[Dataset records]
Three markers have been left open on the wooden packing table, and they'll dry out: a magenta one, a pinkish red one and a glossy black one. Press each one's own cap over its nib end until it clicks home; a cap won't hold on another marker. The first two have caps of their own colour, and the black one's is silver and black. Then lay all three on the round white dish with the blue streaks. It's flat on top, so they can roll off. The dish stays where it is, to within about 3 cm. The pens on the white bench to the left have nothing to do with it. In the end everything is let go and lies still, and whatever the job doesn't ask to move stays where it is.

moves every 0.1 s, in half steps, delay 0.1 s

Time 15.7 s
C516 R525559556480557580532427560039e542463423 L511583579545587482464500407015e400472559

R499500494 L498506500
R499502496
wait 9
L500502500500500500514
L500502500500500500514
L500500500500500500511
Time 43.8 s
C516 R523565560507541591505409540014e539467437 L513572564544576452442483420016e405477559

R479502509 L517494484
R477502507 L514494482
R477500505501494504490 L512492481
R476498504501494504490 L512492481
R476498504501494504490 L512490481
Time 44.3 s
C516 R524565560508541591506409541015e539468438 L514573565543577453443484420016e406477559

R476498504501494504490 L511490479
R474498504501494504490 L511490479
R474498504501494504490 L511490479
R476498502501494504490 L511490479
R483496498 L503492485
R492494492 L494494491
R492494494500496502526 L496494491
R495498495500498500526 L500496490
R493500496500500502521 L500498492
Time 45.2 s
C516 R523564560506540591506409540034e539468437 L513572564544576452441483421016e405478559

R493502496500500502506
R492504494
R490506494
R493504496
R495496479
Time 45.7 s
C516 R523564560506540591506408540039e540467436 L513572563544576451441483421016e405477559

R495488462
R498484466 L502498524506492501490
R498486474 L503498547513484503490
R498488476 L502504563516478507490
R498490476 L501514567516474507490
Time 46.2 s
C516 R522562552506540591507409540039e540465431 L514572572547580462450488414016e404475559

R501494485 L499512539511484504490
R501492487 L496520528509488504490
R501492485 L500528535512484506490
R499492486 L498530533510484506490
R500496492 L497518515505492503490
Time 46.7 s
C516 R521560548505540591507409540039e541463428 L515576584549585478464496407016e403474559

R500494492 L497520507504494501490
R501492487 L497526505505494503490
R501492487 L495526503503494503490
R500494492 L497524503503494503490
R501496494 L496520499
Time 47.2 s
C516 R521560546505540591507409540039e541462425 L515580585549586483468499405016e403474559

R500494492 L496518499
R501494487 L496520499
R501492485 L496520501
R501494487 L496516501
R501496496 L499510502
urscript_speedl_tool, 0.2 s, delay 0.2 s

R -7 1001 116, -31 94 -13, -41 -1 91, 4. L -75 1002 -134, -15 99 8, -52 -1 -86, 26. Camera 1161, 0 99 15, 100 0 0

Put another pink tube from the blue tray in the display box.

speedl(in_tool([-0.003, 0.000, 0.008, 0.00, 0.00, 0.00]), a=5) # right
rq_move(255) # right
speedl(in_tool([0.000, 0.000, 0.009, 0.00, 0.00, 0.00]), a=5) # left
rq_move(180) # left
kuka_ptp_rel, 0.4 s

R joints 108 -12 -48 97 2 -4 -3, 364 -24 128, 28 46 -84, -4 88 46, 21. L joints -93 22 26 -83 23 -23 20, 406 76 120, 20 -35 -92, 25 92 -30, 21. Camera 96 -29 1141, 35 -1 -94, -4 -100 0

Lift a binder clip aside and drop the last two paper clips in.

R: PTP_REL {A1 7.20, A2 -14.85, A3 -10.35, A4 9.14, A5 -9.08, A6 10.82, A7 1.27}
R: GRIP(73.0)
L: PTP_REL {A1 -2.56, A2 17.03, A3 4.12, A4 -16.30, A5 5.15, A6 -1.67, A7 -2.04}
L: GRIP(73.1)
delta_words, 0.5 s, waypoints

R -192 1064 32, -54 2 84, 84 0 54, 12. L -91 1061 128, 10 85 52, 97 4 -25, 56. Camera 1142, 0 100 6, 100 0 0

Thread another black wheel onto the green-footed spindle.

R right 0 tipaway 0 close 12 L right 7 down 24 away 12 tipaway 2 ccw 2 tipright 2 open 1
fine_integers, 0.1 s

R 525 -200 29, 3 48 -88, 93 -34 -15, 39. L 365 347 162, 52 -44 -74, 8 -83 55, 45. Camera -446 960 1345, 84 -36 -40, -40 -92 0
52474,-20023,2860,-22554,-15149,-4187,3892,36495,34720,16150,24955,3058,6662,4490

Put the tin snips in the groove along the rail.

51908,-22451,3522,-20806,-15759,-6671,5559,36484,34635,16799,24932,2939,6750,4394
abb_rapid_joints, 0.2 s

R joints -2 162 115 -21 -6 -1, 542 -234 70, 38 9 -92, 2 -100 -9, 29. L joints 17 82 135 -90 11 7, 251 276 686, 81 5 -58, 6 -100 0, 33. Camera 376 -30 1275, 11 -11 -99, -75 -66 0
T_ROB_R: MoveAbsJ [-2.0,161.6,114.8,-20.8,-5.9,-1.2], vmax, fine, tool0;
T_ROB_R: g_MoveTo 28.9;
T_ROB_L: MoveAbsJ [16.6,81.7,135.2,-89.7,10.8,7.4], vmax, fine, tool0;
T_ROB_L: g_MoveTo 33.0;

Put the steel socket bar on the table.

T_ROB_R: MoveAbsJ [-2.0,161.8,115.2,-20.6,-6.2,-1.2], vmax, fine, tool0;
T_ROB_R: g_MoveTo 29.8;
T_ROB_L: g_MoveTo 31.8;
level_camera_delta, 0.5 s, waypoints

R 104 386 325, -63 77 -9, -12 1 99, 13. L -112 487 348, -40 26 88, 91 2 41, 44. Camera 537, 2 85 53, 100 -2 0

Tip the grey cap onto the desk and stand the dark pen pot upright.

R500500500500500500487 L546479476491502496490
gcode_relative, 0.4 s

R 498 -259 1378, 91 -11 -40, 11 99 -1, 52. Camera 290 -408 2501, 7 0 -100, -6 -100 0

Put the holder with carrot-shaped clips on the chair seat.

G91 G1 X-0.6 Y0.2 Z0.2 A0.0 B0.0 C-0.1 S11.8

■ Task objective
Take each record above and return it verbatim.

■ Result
Three markers have been left open on the wooden packing table, and they'll dry out: a magenta one, a pinkish red one and a glossy black one. Press each one's own cap over its nib end until it clicks home; a cap won't hold on another marker. The first two have caps of their own colour, and the black one's is silver and black. Then lay all three on the round white dish with the blue streaks. It's flat on top, so they can roll off. The dish stays where it is, to within about 3 cm. The pens on the white bench to the left have nothing to do with it. In the end everything is let go and lies still, and whatever the job doesn't ask to move stays where it is.

moves every 0.1 s, in half steps, delay 0.1 s

Time 15.7 s
C516 R525559556480557580532427560039e542463423 L511583579545587482464500407015e400472559

R499500494 L498506500
R499502496
wait 9
L500502500500500500514
L500502500500500500514
L500500500500500500511
Time 43.8 s
C516 R523565560507541591505409540014e539467437 L513572564544576452442483420016e405477559

R479502509 L517494484
R477502507 L514494482
R477500505501494504490 L512492481
R476498504501494504490 L512492481
R476498504501494504490 L512490481
Time 44.3 s
C516 R524565560508541591506409541015e539468438 L514573565543577453443484420016e406477559

R476498504501494504490 L511490479
R474498504501494504490 L511490479
R474498504501494504490 L511490479
R476498502501494504490 L511490479
R483496498 L503492485
R492494492 L494494491
R492494494500496502526 L496494491
R495498495500498500526 L500496490
R493500496500500502521 L500498492
Time 45.2 s
C516 R523564560506540591506409540034e539468437 L513572564544576452441483421016e405478559

R493502496500500502506
R492504494
R490506494
R493504496
R495496479
Time 45.7 s
C516 R523564560506540591506408540039e540467436 L513572563544576451441483421016e405477559

R495488462
R498484466 L502498524506492501490
R498486474 L503498547513484503490
R498488476 L502504563516478507490
R498490476 L501514567516474507490
Time 46.2 s
C516 R522562552506540591507409540039e540465431 L514572572547580462450488414016e404475559

R501494485 L499512539511484504490
R501492487 L496520528509488504490
R501492485 L500528535512484506490
R499492486 L498530533510484506490
R500496492 L497518515505492503490
Time 46.7 s
C516 R521560548505540591507409540039e541463428 L515576584549585478464496407016e403474559

R500494492 L497520507504494501490
R501492487 L497526505505494503490
R501492487 L495526503503494503490
R500494492 L497524503503494503490
R501496494 L496520499
Time 47.2 s
C516 R521560546505540591507409540039e541462425 L515580585549586483468499405016e403474559

R500494492 L496518499
R501494487 L496520499
R501492485 L496520501
R501494487 L496516501
R501496496 L499510502
urscript_speedl_tool, 0.2 s, delay 0.2 s

R -7 1001 116, -31 94 -13, -41 -1 91, 4. L -75 1002 -134, -15 99 8, -52 -1 -86, 26. Camera 1161, 0 99 15, 100 0 0

Put another pink tube from the blue tray in the display box.

speedl(in_tool([-0.003, 0.000, 0.008, 0.00, 0.00, 0.00]), a=5) # right
rq_move(255) # right
speedl(in_tool([0.000, 0.000, 0.009, 0.00, 0.00, 0.00]), a=5) # left
rq_move(180) # left
kuka_ptp_rel, 0.4 s

R joints 108 -12 -48 97 2 -4 -3, 364 -24 128, 28 46 -84, -4 88 46, 21. L joints -93 22 26 -83 23 -23 20, 406 76 120, 20 -35 -92, 25 92 -30, 21. Camera 96 -29 1141, 35 -1 -94, -4 -100 0

Lift a binder clip aside and drop the last two paper clips in.

R: PTP_REL {A1 7.20, A2 -14.85, A3 -10.35, A4 9.14, A5 -9.08, A6 10.82, A7 1.27}
R: GRIP(73.0)
L: PTP_REL {A1 -2.56, A2 17.03, A3 4.12, A4 -16.30, A5 5.15, A6 -1.67, A7 -2.04}
L: GRIP(73.1)
delta_words, 0.5 s, waypoints

R -192 1064 32, -54 2 84, 84 0 54, 12. L -91 1061 128, 10 85 52, 97 4 -25, 56. Camera 1142, 0 100 6, 100 0 0

Thread another black wheel onto the green-footed spindle.

R right 0 tipaway 0 close 12 L right 7 down 24 away 12 tipaway 2 ccw 2 tipright 2 open 1
fine_integers, 0.1 s

R 525 -200 29, 3 48 -88, 93 -34 -15, 39. L 365 347 162, 52 -44 -74, 8 -83 55, 45. Camera -446 960 1345, 84 -36 -40, -40 -92 0
52474,-20023,2860,-22554,-15149,-4187,3892,36495,34720,16150,24955,3058,6662,4490

Put the tin snips in the groove along the rail.

51908,-22451,3522,-20806,-15759,-6671,5559,36484,34635,16799,24932,2939,6750,4394
abb_rapid_joints, 0.2 s

R joints -2 162 115 -21 -6 -1, 542 -234 70, 38 9 -92, 2 -100 -9, 29. L joints 17 82 135 -90 11 7, 251 276 686, 81 5 -58, 6 -100 0, 33. Camera 376 -30 1275, 11 -11 -99, -75 -66 0
T_ROB_R: MoveAbsJ [-2.0,161.6,114.8,-20.8,-5.9,-1.2], vmax, fine, tool0;
T_ROB_R: g_MoveTo 28.9;
T_ROB_L: MoveAbsJ [16.6,81.7,135.2,-89.7,10.8,7.4], vmax, fine, tool0;
T_ROB_L: g_MoveTo 33.0;

Put the steel socket bar on the table.

T_ROB_R: MoveAbsJ [-2.0,161.8,115.2,-20.6,-6.2,-1.2], vmax, fine, tool0;
T_ROB_R: g_MoveTo 29.8;
T_ROB_L: g_MoveTo 31.8;
level_camera_delta, 0.5 s, waypoints

R 104 386 325, -63 77 -9, -12 1 99, 13. L -112 487 348, -40 26 88, 91 2 41, 44. Camera 537, 2 85 53, 100 -2 0

Tip the grey cap onto the desk and stand the dark pen pot upright.

R500500500500500500487 L546479476491502496490
gcode_relative, 0.4 s

R 498 -259 1378, 91 -11 -40, 11 99 -1, 52. Camera 290 -408 2501, 7 0 -100, -6 -100 0

Put the holder with carrot-shaped clips on the chair seat.

G91 G1 X-0.6 Y0.2 Z0.2 A0.0 B0.0 C-0.1 S11.8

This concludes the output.